The Supreme Court has declined to say whether an opinion “inadvertently” posted and then quickly removed from its website on Wednesday in a high-profile Idaho abortion case represents its final decision.
“The opinion in Moyle v. United States, No. 23-726, and Idaho v. United States, No. 23-727, has not been released,” Patricia McCabe, the public information officer for the Supreme Court, said in a statement.
“The Court’s Publications Unit inadvertently and briefly uploaded a document to the Court’s website.

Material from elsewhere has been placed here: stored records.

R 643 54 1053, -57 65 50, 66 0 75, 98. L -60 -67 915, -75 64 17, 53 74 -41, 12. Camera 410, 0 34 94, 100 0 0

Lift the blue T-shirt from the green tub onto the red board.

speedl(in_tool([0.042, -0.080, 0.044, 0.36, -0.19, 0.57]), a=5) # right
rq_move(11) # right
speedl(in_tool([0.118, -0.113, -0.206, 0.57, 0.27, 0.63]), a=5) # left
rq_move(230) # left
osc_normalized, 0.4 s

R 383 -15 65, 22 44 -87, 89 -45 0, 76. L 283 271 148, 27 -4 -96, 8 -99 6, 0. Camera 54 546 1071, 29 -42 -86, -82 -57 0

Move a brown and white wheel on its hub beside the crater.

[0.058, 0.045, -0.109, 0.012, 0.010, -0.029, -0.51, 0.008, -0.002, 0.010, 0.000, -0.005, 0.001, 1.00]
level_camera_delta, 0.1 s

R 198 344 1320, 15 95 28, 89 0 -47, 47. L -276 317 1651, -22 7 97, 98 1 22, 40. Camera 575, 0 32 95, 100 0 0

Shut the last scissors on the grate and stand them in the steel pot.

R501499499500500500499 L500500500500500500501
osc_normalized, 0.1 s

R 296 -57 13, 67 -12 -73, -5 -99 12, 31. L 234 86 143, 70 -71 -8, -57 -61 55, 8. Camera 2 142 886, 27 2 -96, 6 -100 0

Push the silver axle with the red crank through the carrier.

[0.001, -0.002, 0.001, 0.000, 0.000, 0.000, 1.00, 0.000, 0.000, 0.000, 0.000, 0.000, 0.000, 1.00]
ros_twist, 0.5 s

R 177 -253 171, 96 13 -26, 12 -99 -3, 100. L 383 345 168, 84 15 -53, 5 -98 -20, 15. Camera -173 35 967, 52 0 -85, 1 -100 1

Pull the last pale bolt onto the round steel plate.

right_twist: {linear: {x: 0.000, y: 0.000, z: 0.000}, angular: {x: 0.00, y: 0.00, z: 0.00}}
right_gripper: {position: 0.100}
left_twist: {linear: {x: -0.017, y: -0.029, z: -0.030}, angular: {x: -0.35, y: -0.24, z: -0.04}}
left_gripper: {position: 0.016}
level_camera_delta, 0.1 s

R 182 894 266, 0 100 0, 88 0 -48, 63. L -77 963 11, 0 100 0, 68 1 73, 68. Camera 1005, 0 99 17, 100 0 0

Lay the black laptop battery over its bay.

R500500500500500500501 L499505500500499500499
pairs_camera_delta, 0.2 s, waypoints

The Court’s opinion in these cases will be issued in due course.”
The opinion related to consolidated appeaks in Moyle v US and US v Idaho, which concerned the ability of doctors to provide abortions in the case of medical emergencies.
The accidental opinion, by a 6-to-3 majority, found the appeal shouldn’t have been taken up in the first place, effectively reinstating a lower court ruling allowing hospitals in Idaho to provide abortions in medical emergencies.
The justices did not offer a wider ruling on Idaho’s 2022 abortion ban, which criminalizes the procedure except in the case of a vaguely worded exception for doctors providing abortions to protect the life of a pregnant person.
Justices Thomas, Alito, and Gorsuch were in the dissent.
Abortion advocates said even if the draft opinion represents the high court’s final verdict, it’s not an overall victory for reproductive rights.
“The abortion bans that are putting people’s lives on the line in the first place will continue to remain on the books,” Reproductive Freedom for All CEO Mini Timmaraju told CNN.
The issue remains a live one in US courts.
In Texas, a challenge to the state’s strict abortion ban, seeking to expand the scope of medical exemptions, has been working its way through trial and appelate courts.
The Idaho decision incident is the latest in a troubled season for the Supreme Court.
In 2022, Politico obtained a draft version of the court’s eventual decision to overturn Roe v Wade’s constitutional guarantees of a right to an abortion, an unprecedented leak from an institution that prides itself on norms of confidentiality.
The court has also been dogged in recent years with allegations that the justices, in particular Clarence Thomas, have accepted innappropriate, high-priced gifts and favors from political activists.